COLUMBIA, S.C. — South Carolina Gov. Nikki Haley reminded an Army delegation Thursday that as a military spouse, she is part of a community that values Fort Jackson and wants to continue supporting its soldiers in the face of budget cuts that could slash its workforce in half.

"I am a spouse of a soldier that deployed," Haley told the delegation, speaking of her husband, Michael, who deployed for a year to Afghanistan as a member of the South Carolina Army National Guard.

"We want you to understand that Fort Jackson is part of our family," the governor said, arguing that the Army's largest training site is more to the state than a source of jobs and federal financial input.

"There's never a soldier or veteran that we want to be in need," Haley said, leading a series of speakers who touted the community's military-friendly history and the strength of its ties to the 100-year-old installation and its 7,000 soldiers and civilians.

Fort Jackson is the Army's largest training installation. It puts 45,000 soldiers through basic combat training every year, which is more than half of all new Army soldiers and more than 60 percent of its female soldiers.

Each year, another 30,000 attend advanced military training classes or attend military specialty schools on the installation, such as those for chaplains, drill sergeants and military financial or human resource officers.

The economic blow of the potential cuts would amount to a loss of 8,000 jobs in the region around the Columbia-based installation and a loss of $189 million annually to the local economy, according to a University of South Carolina Moore School of Business study described several times by the Fort Jackson boosters.

Brig.
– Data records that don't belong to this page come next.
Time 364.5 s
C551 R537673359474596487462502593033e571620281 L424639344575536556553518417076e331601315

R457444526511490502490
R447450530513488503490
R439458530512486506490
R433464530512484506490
Gen. Roger Cloutier, who led the Army delegation, met Thursday morning with Columbia Mayor Steve Benjamin and others concerned about the cuts.

Opening the Thursday afternoon community "listening session," Cloutier told the hundreds of attendees who filled the pews of a local Baptist church, "Your voices matter. Not a single decision has been made."

The one-star general said he expects the Army to make a decision on the potential cuts in the late spring, with an announcement coming in the early summer. Because of the pressure of the budget cuts, the reductions could begin by Oct. 1, he said.

If the congressionally approved cuts go ahead as planned, the Army has said it would have to slash troops from 500,000 to 420,000 soldiers and severely shrink installations such as Fort Jackson.

Some supporters argued to the team that instead of making cuts at Fort Jackson, the Army should consider closing down smaller basic training sites at installations in other states, such as Fort Benning in Georgia, Fort Leonard Wood in Missouri and Fort Sill in Oklahoma, and bring all basic training organizations to Fort Jackson.

"Making basic combat training the one and only job of the commanding general at Fort Jackson would improve the training and bring it to the highest level possible," said retired Army Col. Kevin Shwedo, the former deputy commander at Fort Jackson, and current head of the South Carolina Department of Motor Vehicles.

Kathy Dent, a Columbia resident who works with nonprofit organizations that support soldiers and their families, said her family was one of the original groups that helped donate land to found the Army installation nearly 100 years ago.

"My message is that Fort Jackson supports this community and this community supports Fort Jackson," she said. "I know many veterans who have trained at Fort Jackson who come back here to settle down because they loved it during the time they did their training here."